I like my TV up high, but the walls in my home are not conducive to hanging something heavy on them as I had previously found out when I sought to affix a not very heavy shelf to them. What if I could create my own entertainment center? So, I did.
Do I love it? Sometimes yes. Sometimes no. Am I glad I did it? Yes. Does it excite me that I created something no one else has from my own two little brain cells? Absolutely! Do you have to love it or appreciate it? Not even a little bit.
Sometimes as I watch this show or that on HGTV, I wonder what critique Vern Yip would have of my creations. I can't help but imagine it would not be "brilliant". Am I okay with that? Yes! For it is at about this point I remind myself that Mr. Yip does not live in my home, I do. While it would be nice to have his "kudos", it isn't necessary for me to enjoy my living space the way I have created it.
One plus to all of my art experiments I share here is that I didn't have to break the bank to experiment with these pieces. If you were looking to get creative while simultaneously creating the makings of an inexpensive table, this may be something you may wish to experiment with yourself.

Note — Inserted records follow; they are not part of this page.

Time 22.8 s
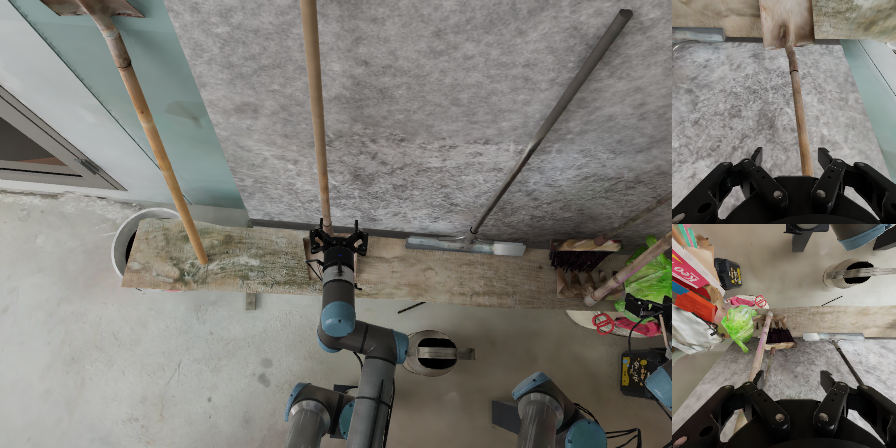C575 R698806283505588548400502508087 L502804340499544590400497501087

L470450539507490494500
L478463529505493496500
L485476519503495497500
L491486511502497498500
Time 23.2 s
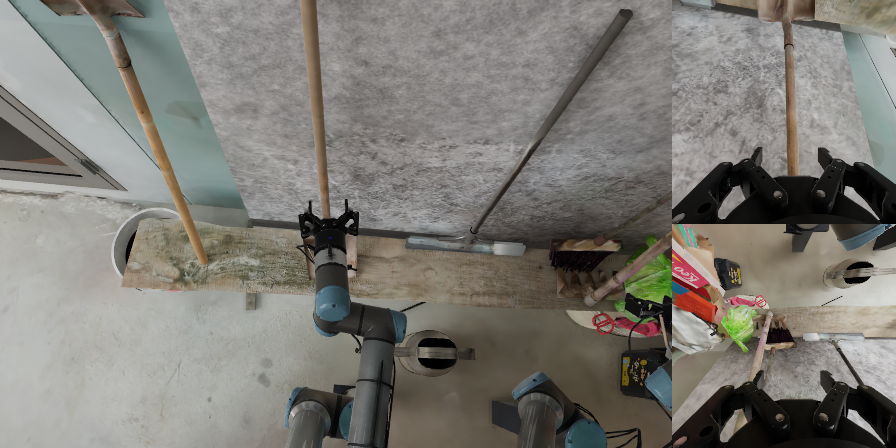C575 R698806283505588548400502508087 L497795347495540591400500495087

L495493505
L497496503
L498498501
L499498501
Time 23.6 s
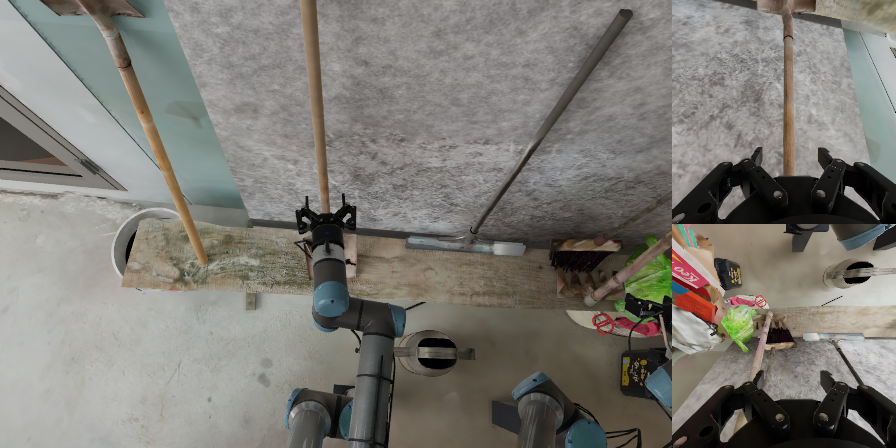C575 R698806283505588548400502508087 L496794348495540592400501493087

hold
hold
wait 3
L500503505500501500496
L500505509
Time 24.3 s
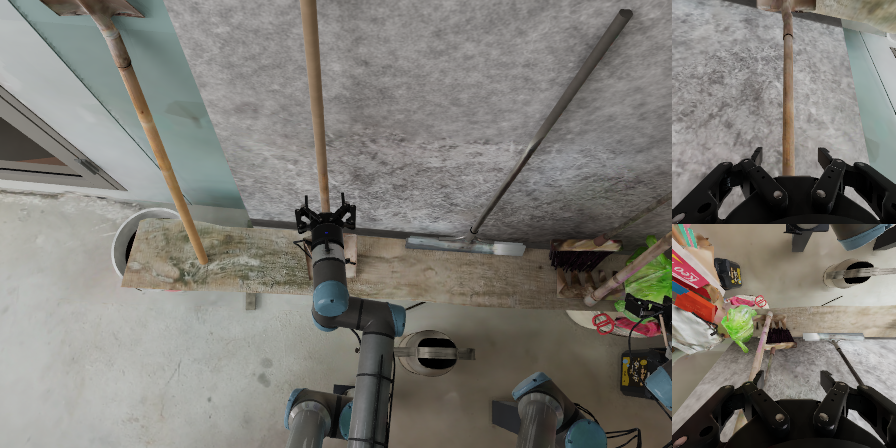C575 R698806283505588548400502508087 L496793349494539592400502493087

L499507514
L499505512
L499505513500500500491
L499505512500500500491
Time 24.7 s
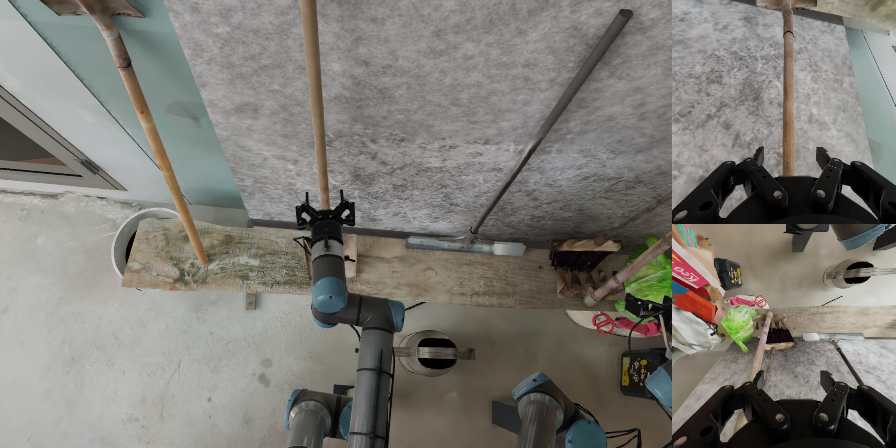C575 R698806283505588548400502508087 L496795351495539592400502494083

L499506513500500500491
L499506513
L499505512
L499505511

The table top I used for the top part of the entertainment unit is only $5.99. It makes an excellent size canvas (as you will see in my next post) and the non-white side of the table is pre-drilled with holes if you desire to affix table legs to it.***
Finally as I draw (art pun intended, I just love being "punny") this blog posting to a close, if I had a million dollars, I would reward the money to the person who correctly guessed what was my inspiration for using green, blue, yellow and rust colors in these pieces?
Did you guess? What, you don't care?
And the answer is, "Alex, what are my dishes?" I loved the color vibe from my dishes so much that I based my entire color scheme on them. Is that crazy or what? Or maybe, just maybe, is that a stroke (art pun intended) of genius?
end of posting fine print: all photos are copyright 2012 Lori J. Bjork, lbjork9999@yahoo.com
*Generosity of spirit - "...celebrate the good fortune of others as well as your self" according to a blog post in the Access Consciousness(TM) blog by Simone Milasas.
**These are the same teaching and tools that Ricky Williams, the former NFL player, has adopted in his life and is now facilitating. He was one of the students in my first bars class. And if it is good enough for an former NFL player... (just a little levity there). I can't speak for Ricky, but I use the teachings and tools because they work for me. I am not here to tell you what to do, I only bring it up as an invitation to what else may be possible (and maybe as a little "make me seem important" name dropping 'cuz if I saw him on the street I probably wouldn't recognize him to save my life, nor would he probably recognize me either)
***Please note I am not doing any sort of commercial for Ikea with this blog post. My mentioning them is simply about sharing information in case this blog post inspired you to try some sort of similar type art of your own. For that matter, the three pieces I did that I have affixed to my wall were done on canvas I got at Michaels and you could probably get at any art supply store.
****Some of you may be thinking, "the entertainment center is not art, Lori...it's design!" How did I do that? How did I get in your head? I notice "art v. design" appears to be a highly debated topic. What if it can be both? What if right here and right now, I can declare it to be both? What would grant me that right? Mostly, 'cuz this blog is sort of my Queendom. So my rules! I get to decide "just for me, just for fun". Of course, you are invited to play with me here in my Queendom any time. Now, what would be better than that?